Apoptosis promotes a caspase-induced amino-terminal truncation of IκBα that functions as a stable inhibitor of NF-κB

Caspases are cell death cysteine proteases that are activated upon the induction of the apoptotic program and cleave target proteins in a sequence-specific manner to promote cell death. Recently, Barkett et al. (Barkett, M., Xue, D., Horvitz, H. R., and Gilmore, T. D. (1997) J. Biol.

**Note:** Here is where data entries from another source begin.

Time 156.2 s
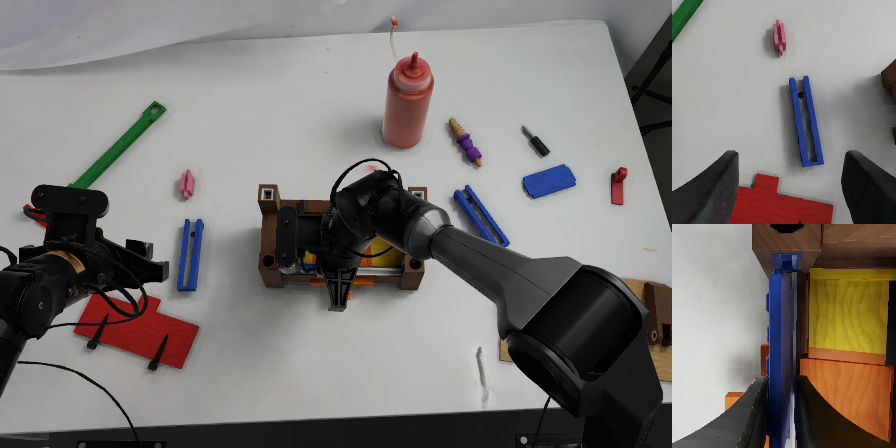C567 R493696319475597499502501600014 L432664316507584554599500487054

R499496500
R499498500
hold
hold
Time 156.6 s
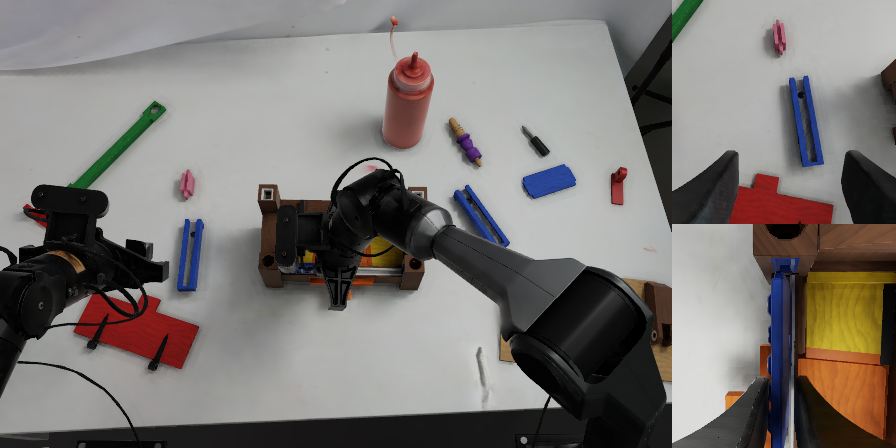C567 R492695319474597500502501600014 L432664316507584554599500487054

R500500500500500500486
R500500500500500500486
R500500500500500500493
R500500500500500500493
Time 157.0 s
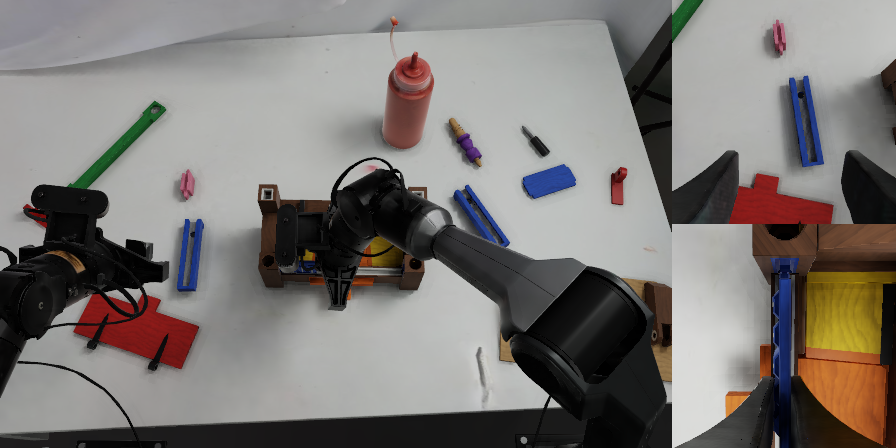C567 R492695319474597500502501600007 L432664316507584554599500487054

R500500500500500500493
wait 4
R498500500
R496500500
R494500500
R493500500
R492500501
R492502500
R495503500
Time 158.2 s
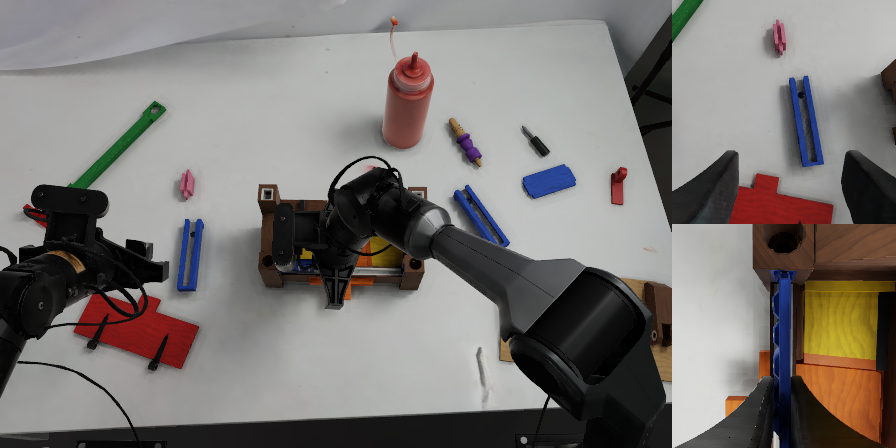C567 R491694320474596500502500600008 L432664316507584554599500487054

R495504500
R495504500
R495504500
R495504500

Chem. 272, 29419-29422) have shown that I kappa B alpha, the inhibitory subunit of the transcription factor NF-kappa B, can be cleaved by caspase-3 in vitro at a site that potentially produces a dominant inhibitory form of I kappa B alpha. The involvement of NF-kappa B in the inhibition of cell death led us to ask whether apoptotic stimuli would induce the caspase-mediated cleavage of I kappa B alpha in vivo. In this study, we show that apoptosis leads to the caspase-mediated amino-terminal truncation of I kappa B alpha (Delta N-I kappa B alpha). Our data show that Delta N-I kappa B alpha can bind NF-kappa B, suppress NF-kappa B activation, and sensitize cells to death. Since activated NF-kappa B plays a role in the inhibition of cell death, these data suggest that caspase-mediated cleavage of I kappa B alpha may be a mechanism to suppress NF-kappa B and its associated antiapoptotic activity.